In those days there was no king in Israel,.... No supreme magistrate, Joshua being dead, and as yet no judge in Israel had risen up; for all related in the five last chapters of this book were done between the death of Joshua and the time of the judges:

every man did that which was right in his own eyes; there being none to restrain him from it, or punish him for it; and this accounts for the many evil things related, as the idolatry of Micah and the Danites, the base usage of the Levite's concubine, the extreme rigour and severity with which the Israelites treated their brethren the Benjaminites, the slaughter of the inhabitants of Jabeshgilead, and the rape of the daughters of Shiloh.

Barnes' Notes on the Bible

The repetition of this characteristic phrase (compare Judges 17:6; Judges 18:1; Judges 19:1) is probably intended to impress upon us the idea that these disorders arose from the want of a sufficient authority to suppress them. The preservation of such a story, of which the Israelites must have been ashamed, is a striking evidence of the divine superintendence and direction as regards the Holy Scriptures.

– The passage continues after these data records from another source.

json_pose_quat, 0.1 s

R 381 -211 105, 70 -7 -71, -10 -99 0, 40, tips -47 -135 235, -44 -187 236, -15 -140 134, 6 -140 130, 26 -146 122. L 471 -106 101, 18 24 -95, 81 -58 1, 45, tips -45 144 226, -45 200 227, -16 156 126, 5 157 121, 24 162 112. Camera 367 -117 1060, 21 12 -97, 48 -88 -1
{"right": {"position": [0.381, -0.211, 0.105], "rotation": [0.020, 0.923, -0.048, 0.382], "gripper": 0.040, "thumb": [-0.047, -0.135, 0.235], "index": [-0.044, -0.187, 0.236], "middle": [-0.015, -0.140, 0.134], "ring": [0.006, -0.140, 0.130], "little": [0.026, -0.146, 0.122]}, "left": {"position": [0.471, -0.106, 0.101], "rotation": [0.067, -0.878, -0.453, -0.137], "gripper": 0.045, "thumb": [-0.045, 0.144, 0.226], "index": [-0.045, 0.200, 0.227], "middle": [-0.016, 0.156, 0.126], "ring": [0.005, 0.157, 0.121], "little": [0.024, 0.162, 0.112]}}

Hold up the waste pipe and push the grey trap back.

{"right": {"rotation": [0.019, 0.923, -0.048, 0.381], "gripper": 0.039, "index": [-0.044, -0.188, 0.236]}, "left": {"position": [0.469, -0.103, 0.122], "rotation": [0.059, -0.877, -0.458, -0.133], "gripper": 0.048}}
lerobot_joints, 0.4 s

Clarke's Notes on the Bible

Verse Judges 21:25. In those days there was no king in Israel — Let no one suppose that the sacred writer, by relating the atrocities in this and the preceding chapters, justifies the actions themselves; by no means. Indeed, they cannot be justified; and the writer by relating them gives the strongest proof of the authenticity of the whole, by such an impartial relation of facts that were highly to be discredit of his country.

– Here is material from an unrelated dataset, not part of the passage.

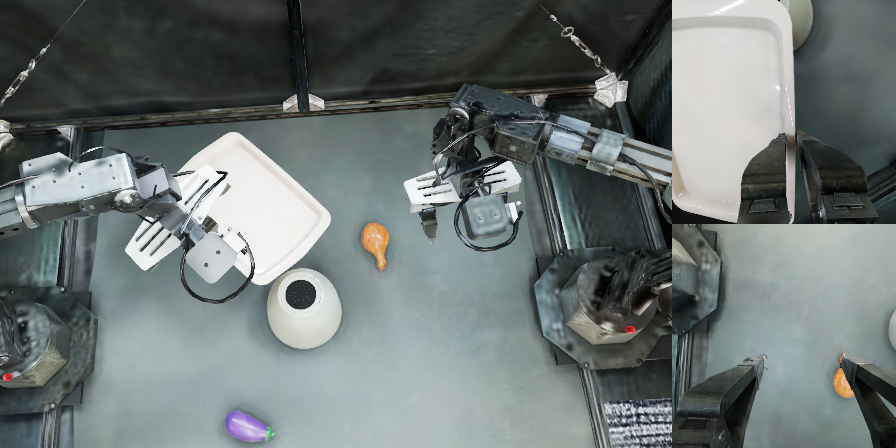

I HAVE already referred to the rape of the Sabine virgins. The story is told by Livy, Hist. lib. i., cap. 9, the substance of which is as follows: Romulus having opened an asylum at his new-built city of Rome for all kinds of persons, the number of men who flocked to his standard was soon very considerable; but as they had few women, or, as Livy says, penuria mulierum, a dearth of women, he sent to all the neighbouring states to invite them to make inter-marriages with his people. Not one of the tribes around him received the proposal; and some of them insulted his ambassador, and said, Ecquod feminis quoque asylum aperuissent? Id enim demum compar connubium fore? "Why have you not also opened an asylum for WOMEN, which would have afforded you suitable matches?" This exasperated Romulus, but he concealed his resentment, and, having published that he intended a great feast to Neptune Equester, invited all the neighbouring tribes to come to it: they did so, and were received by the Romans with the greatest cordiality and friendship. The Sabines, with their wives and children, came in great numbers, and each Roman citizen entertained a stranger. When the games began, and each was intent on the spectacle before them, at a signal given, the young Romans rushed in among the Sabine women, and each carried off one, whom however they used in the kindest manner, marrying them according to their own rites with due solemnity, and admitting them to all the rights and privileges of the new commonwealth. The number carried off on this occasion amounted to near seven hundred; but this act of violence produced disastrous wars between the Romans and the Sabines, which were at last happily terminated by the mediation of the very women whose rape had been the cause of their commencement. The story may be seen at large in Livy, Plutarch, and others.

Thus ends the book of Judges; a work which, while it introduces the history of Samuel and that of the kings of Judah and Israel, forms in some sort a supplement to the book of Joshua, and furnishes the only account we have of those times of anarchy and confusion, which extended nearly from the times of the elders who survived Joshua, to the establishment of the Jewish monarchy under Saul, David, and their successors. For other uses of this book, see the preface.

MASORETIC NOTES ON THE BOOK OF JUDGES

The number of verses in this book is six hundred and eighteen.

Its Masoretic chapters are fourteen.

And its middle verse is Judges 10:8: And that year they vexed and oppressed the children of Israel, &c.

Corrected for a new edition, December 1, 1827. - A. C.